Open Banking has been broken since day one and Facebook isn't helping.
Mark Dryden is business development director at 360Dotnet
Open Banking, the sleeping revolution that permissively opens up personal bank account data and allows organisations to extract that data, is rightly attracting a lot of attention in the mortgage sector.
An individual’s recent spending provides insights into both liability and affordability. Having the opportunity to extract this data from the source, with the individual’s consent, ensures the figures are trustworthy and valid at the very start of the advice process.
The potential Valhalla is that not only is the broker collecting this data at the outset, where any issues can be highlighted early, but in its electronic form it can automatically fill budget planners and pass this data onto lenders with a trust hash to confirm the original data has not been changed. Gone are the days of requesting bank statements or even having to print off and physically sign PDF copies to guarantee authenticity.

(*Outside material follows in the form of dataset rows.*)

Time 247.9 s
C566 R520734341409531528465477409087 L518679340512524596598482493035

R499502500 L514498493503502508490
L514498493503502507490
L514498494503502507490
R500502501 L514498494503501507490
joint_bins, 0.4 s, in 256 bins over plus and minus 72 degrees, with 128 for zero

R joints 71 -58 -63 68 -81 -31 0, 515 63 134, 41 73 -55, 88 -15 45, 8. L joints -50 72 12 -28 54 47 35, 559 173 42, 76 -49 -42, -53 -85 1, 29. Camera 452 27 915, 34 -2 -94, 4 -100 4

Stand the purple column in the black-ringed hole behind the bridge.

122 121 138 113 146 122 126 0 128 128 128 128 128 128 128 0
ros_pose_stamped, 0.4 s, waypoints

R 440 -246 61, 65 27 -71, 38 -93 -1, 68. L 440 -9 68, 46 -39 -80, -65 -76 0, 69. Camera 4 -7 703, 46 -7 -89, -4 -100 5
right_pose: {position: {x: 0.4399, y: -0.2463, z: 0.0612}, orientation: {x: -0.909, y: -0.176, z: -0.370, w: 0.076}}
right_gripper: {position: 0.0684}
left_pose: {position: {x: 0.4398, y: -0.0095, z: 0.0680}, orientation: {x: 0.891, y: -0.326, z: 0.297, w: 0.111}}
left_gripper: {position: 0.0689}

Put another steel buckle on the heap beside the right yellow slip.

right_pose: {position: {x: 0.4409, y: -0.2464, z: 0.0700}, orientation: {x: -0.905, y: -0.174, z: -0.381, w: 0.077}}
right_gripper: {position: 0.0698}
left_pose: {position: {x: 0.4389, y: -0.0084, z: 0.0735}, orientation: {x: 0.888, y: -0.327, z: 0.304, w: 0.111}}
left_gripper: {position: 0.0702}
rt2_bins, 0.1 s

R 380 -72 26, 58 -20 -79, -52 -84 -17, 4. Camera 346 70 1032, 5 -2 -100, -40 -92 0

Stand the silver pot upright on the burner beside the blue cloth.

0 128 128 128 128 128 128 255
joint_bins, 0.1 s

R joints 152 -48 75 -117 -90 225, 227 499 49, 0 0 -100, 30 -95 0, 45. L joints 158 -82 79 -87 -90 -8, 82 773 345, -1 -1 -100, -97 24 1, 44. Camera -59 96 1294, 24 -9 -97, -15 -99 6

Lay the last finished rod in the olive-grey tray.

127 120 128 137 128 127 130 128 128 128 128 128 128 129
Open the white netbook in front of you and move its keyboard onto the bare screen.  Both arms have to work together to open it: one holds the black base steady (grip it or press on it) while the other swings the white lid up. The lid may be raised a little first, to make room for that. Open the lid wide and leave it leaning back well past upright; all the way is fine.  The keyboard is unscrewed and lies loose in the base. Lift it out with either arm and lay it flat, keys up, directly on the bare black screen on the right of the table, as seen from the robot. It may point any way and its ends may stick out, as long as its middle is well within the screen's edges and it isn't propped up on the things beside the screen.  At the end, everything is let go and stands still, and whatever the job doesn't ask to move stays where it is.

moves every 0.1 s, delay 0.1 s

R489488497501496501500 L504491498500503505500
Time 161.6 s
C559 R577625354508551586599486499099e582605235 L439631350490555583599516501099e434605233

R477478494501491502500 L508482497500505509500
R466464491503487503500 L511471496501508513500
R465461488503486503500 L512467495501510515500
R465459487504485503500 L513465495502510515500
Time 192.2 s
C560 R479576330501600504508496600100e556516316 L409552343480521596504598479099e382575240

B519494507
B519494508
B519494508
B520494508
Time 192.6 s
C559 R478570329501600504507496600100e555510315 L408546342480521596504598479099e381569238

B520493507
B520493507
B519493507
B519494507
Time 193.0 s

Now a client can access a broker’s secure portal and/or online client fact find then provide consent and a time frame for the data extract, all within minutes and with very limited keying of data. By inserting this rich data set into the advice process there’s opportunity for a slew of other services such as automated protection tools that calculates indicative quotes based upon spending habits or offering ancillary services like personal financial management tools.
Where things become unstuck is that it’s possible to mask less desirable spending away from an individual’s current account – spending that may impact an application or provide a conflicting perspective of an individual’s credit score.
Today, escrow services (PayPal) and digital wallets (Apple Pay, BitCoin) provide a convenient way to make payments for a wide variety of services and products that doesn’t state what the spending related to. This isn’t a new phenomenon and for those of us with established “secret families” or other disagreeable spending habits, multiple current accounts and farcical antics will continue to be the norm.
Where the effectiveness of Open Banking will be diminished is by a fundamental lack of trust to share bank account data with a third party where there’s macro trend of people fundamentally having no confidence in the processing our data in the first place – regardless of who it is shared with.
Current accounts are a necessary evil and as different industries look towards the advantages of Open Banking, would the likes of the recent Cambridge Analytica and Facebook scandal change individual behaviour to mask or obfuscate their spending to provide more favourable or beneficial outcomes when sharing their data.
People like their secrets, they treasure their individuality and they expect their data to be processed in a fair and straight manner; any deviation from this will change the perception of data sharing almost irreparably and the massive benefits downstream in the mortgage advice process for clients, brokers and lenders alike.